记:不论是“风筝不断线”还是“笔墨等于零”,不论是“叛逆的师承”,还是“我负丹青”,您的观点已很大程度被业内和大众所熟悉。您在评论艺术的时候经常谈到格调,能再简单的谈谈艺术的格调么?
吴:格调看起来很空洞,似乎不好谈,其实不光是画里面有格调,做人也要有格调,格调是什么呢?格调就是做人的人品,就是画画、做人不损人利己。中国古代人讲格调,因为哪个时候人少,生活会平均一点,现在这个地球上这么多生物,就要争,明争暗斗啊,就没有格调了。做人要清白,我该得的我就得,我不该得的我就不得,这就是格调。
记:人的格调有了艺术的格调就有了?
吴:对,艺术的格调就是诚实、诚恳,我想什么就努力表现什么,这就是格调,如果我是假的、谄媚的,我是讨好的、拍马屁的,就没有格调,没有格调的人艺术就“媚”,有格调的人就有骨气,有人格的力量,屈原有骨气,他的作品就有格调,是真诚的。

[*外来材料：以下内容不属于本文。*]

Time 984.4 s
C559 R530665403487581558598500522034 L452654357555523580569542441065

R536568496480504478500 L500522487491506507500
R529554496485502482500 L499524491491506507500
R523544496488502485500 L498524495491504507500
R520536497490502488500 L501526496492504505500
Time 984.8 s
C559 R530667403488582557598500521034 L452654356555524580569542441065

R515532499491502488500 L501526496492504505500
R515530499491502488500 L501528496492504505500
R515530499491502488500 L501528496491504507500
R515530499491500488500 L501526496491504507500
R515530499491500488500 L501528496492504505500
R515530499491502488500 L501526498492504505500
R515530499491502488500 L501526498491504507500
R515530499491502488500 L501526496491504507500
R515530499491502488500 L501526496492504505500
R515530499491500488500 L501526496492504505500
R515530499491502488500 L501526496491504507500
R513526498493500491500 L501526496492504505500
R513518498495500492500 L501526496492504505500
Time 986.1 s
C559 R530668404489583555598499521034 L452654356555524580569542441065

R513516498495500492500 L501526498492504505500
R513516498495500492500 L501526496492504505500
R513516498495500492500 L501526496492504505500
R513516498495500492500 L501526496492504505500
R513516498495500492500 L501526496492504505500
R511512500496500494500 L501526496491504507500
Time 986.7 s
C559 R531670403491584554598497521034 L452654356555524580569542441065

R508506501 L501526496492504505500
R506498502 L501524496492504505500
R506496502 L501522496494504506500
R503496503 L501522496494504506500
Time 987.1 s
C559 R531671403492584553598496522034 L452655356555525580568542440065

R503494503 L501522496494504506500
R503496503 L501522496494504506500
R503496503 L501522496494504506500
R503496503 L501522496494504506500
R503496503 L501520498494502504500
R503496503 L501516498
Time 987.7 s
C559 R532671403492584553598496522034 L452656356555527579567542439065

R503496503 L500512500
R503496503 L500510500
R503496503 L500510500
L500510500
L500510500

记:近来著名艺术网站雅昌网您的名字高居点击排行首位,由于您“取消美协、画院”的观点,各类争论文章连篇累椟,您怎么看待这场在业内引起不小风波的关于“体制、画院、协会”的争论?能不能对您“奖与养”的观点再深入的阐述一下?
吴:这个问题其实很简单,我的本意是讲搞艺术就要把艺术搞好,社会上不需要那么多艺术家。比如“诗人”是没有这个职业的,丰子恺解放前画过一个漫画,他画了一个诗人,高高的个子,拿了一朵花在那里闻,一幅文人姿态,旁边两个农民说,诗人是做什么生意的?(笑)所以说,诗人没有生意,社会不养诗人,过去文人很多都是诗人,当你写了惊世骇俗的诗,写出了震撼社会的诗,你就成了诗人。屈原、苏轼都不是“职业诗人”,职业诗人是空的,对社会没有贡献。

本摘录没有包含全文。